The service that triggers the above looks like this (redacted for clarity):

apiVersion: v1
kind: Service
metadata:
  name: ingress-nginx-controller
  namespace: bootc-system
spec:
  clusterIP: 10.43.150.86
  clusterIPs:
  - 10.43.150.86
  - 2001:db8:ff::edd5
  externalIPs:
  - 192.0.2.52
  - 2001:db8::5
  externalTrafficPolicy: Local
  ipFamilies:
  - IPv4
  - IPv6
  ipFamilyPolicy: RequireDualStack
  ports:
  - name: http
    port: 80
    protocol: TCP
    targetPort: http
  - name: https
    port: 443
    protocol: TCP
    targetPort: https
  selector:
    app.kubernetes.io/component: controller
    app.kubernetes.io/instance: ingress-nginx
    app.kubernetes.io/name: ingress-nginx
  sessionAffinity: None
  type: LoadBalancer
status:
  loadBalancer:
    ingress:
    - ip: 192.0.2.52
    - ip: 2001:db8::5

It seems like the controller needs to look at the clusterIPs field rather than the singular clusterIP field and match the address family for the externalIP it is looking at.

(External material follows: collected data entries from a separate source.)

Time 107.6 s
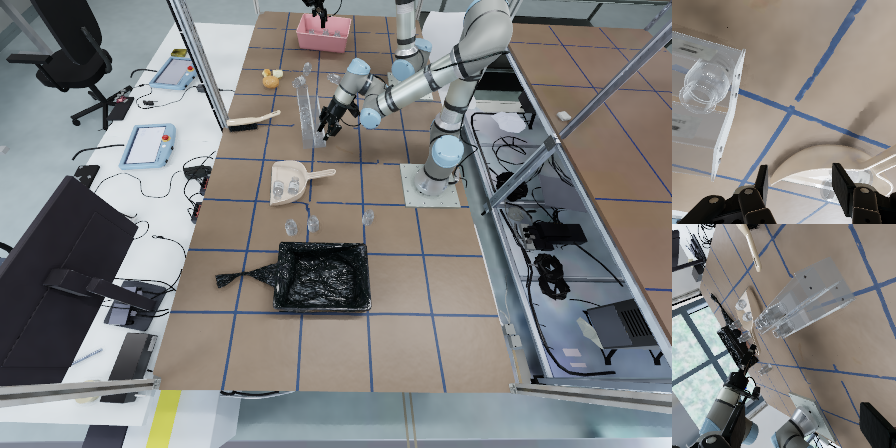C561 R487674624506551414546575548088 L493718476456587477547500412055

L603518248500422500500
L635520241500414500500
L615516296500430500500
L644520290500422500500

Shin, Jungsub · Answer 1 · Sat Mar 20 2021 20:27:49 GMT+0800 (China Standard Time)

@bootc Yes. Now network-node-manager doesn't support dual-stack in a service. I will work for this problem. Thanks :)

Chris Boot · Answer 2 · Sat Mar 20 2021 22:54:05 GMT+0800 (China Standard Time)

I actually have a work-in-progress branch for this, if you can hang on a few hours.

Chris Boot · Answer 3 · Sun Mar 21 2021 00:23:58 GMT+0800 (China Standard Time)

I have a Docker image with the above available at bootc/network-node-manager:issue-10.